Las investigaciones indicaban lo que hoy ya sabemos: un falso periodista Danés había puesto una bomba en una valija metálica, que normalmente se usa para transportar equipo fotográfico profesional. Un grupo había orquestado el intento de asesinato de Edén Pastora, utilizando para ello a los periodistas. Pastora sobreviviría. La libertad de prensa ¡había sido asesinada!
La actualidad
Hoy, 25 años después, el Ministerio Público, jefatura al fin del OIJ, la llamada policía represiva del delito, solo ha identificado a quien se conocía con el nombre de Peer Anker Jansen, como un terrorista argentino de nombre Vital Gaguini.
Gaguini habría muerto en una acción militar en un cuartel gaucho llamado La Tablada. Algunos dicen que está vivo aún. Se desconoce si el complot de asesinato que involucró vilmente a la prensa nacional tiene más agentes en filas costarricenses y nicaragüenses. Un equipo de investigadores independiente y uno de los periodistas suecos que resultó herido, involucran al Frente Sandinista de Liberación Nacional FSLN, como coautor del atentado, y de estas filas a varios ex ministros del gobierno de Daniel Ortega.
El caso judicial hoy se encuentra en punto muerto. Mientras el Ministerio Público no da por cerrado el caso por egoísmo ceguera jurídica y el temor a la derrota, las víctimas intentan lograr la intervención de la Corte Interamericana de Justicia, para que se declare este, como crimen de lesa humanidad, no caduque nunca y se indemnice a los familiares de las víctimas de los fallecidos y a los sobrevivientes, ante la incapacidad judicial de Costa Rica.
El día después, había empezado el 31 de mayo, pero sus horas aún hoy, no terminan, y por lo visto… no terminarán….
Impresionante relato Jose Rodolfo.
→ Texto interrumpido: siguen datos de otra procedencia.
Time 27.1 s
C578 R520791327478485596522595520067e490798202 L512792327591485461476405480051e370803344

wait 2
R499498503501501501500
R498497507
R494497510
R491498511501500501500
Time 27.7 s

Qué momentos más dramáticos y que triste saber que se perdieron vidas humanas en un grave atropello contra la prensa.
ResponderEliminarDon Rodolfo, su relato me puso la piel de gallina. Tengo un nudo en la garganta. Hasta pude sentir el olor herroso de la sangre y el frio de la noche.
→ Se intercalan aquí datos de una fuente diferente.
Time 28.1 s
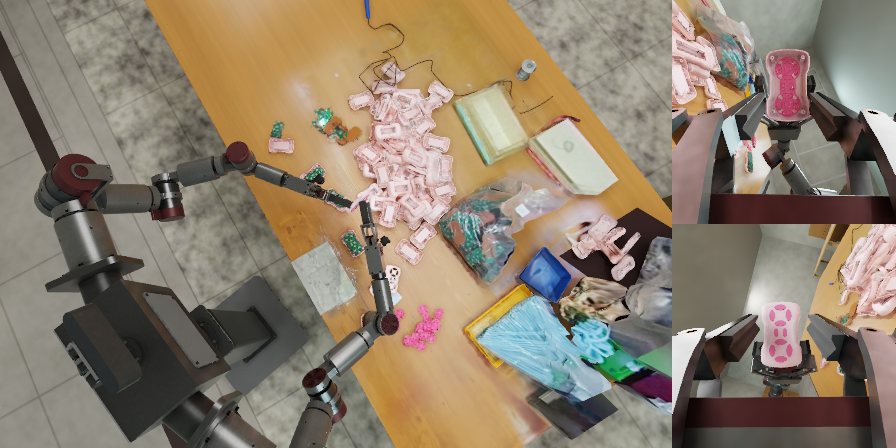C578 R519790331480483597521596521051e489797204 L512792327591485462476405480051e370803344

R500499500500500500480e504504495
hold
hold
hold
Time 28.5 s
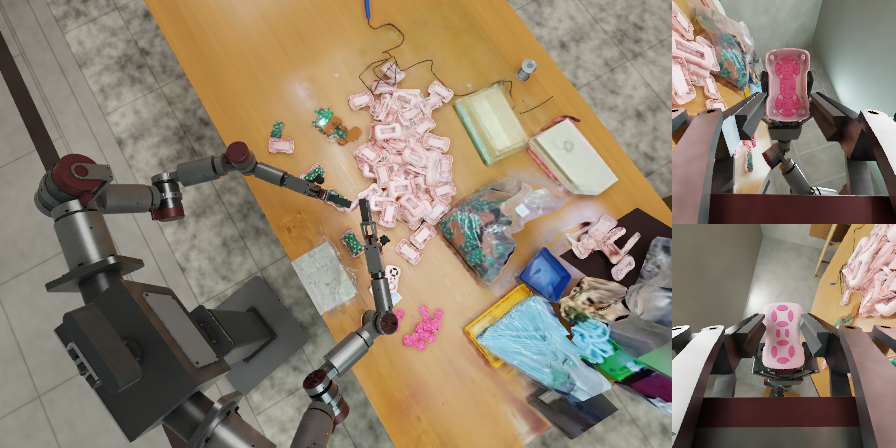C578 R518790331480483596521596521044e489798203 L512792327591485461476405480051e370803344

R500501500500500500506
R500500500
ResponderEliminarYo, en aquel entonces contaba con unos 8 años y pues no podía entender la dimensión del desastre, pero hoy, con este relato, desde el punto de vista de alguien que estuvo ahí, puedo darme cuenta lo grave que fue.
Solo espero que el tiempo haya podido sanar las heridas, aquellas que no estan en la piel.
Saludos
Gracias a jaguar y Heidy por los comentarios. Atropello intencional contra la prensa que deja heridas mas alla del cuerpo, como dice Heidy.
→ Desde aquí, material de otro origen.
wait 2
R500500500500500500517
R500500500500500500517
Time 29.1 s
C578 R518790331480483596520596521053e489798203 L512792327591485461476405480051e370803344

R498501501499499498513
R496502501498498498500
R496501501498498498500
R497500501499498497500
ResponderEliminarIncreíble relato... no sabes lo que me hizo pasar dentro de mi cabeza... que momento más horrible debió ser.
ResponderEliminarincreible! desde hace tiempo estaba buscando informacion sobre la penca despues de una conversacion con un amigo de san carlos; y por fin la pude encontrar; admiro el valor por compartir algo como esto.